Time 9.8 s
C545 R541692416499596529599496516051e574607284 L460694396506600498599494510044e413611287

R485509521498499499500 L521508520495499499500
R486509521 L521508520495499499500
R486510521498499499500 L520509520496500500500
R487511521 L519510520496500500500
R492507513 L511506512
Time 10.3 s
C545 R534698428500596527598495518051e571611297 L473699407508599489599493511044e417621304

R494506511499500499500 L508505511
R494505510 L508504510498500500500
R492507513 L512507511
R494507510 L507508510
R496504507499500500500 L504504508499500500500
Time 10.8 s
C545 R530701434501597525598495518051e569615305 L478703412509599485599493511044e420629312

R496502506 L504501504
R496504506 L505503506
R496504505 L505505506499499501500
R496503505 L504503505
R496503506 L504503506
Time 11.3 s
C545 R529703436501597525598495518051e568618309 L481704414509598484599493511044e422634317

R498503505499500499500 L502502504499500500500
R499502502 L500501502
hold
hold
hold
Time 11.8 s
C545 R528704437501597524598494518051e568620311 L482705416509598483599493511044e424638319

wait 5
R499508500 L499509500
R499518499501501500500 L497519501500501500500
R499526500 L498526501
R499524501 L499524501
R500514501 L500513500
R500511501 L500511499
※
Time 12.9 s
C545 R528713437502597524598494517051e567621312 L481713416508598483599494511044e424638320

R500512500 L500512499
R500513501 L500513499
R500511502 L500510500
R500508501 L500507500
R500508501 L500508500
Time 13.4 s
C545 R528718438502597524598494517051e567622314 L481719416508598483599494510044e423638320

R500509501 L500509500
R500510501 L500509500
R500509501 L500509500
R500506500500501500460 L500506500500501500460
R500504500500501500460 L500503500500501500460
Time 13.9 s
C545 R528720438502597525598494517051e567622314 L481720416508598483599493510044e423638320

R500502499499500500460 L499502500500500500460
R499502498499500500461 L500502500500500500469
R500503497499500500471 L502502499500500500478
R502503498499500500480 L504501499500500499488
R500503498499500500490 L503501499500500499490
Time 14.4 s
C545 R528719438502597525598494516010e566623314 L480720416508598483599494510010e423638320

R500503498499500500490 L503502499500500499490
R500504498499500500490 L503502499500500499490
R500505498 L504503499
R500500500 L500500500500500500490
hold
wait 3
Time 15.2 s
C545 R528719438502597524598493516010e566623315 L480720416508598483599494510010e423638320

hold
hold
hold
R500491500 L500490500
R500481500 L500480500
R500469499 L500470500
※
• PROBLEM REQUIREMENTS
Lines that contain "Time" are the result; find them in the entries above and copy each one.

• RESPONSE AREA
Time 9.8 s
Time 10.3 s
Time 10.8 s
Time 11.3 s
Time 11.8 s
Time 12.9 s
Time 13.4 s
Time 13.9 s
Time 14.4 s
Time 15.2 s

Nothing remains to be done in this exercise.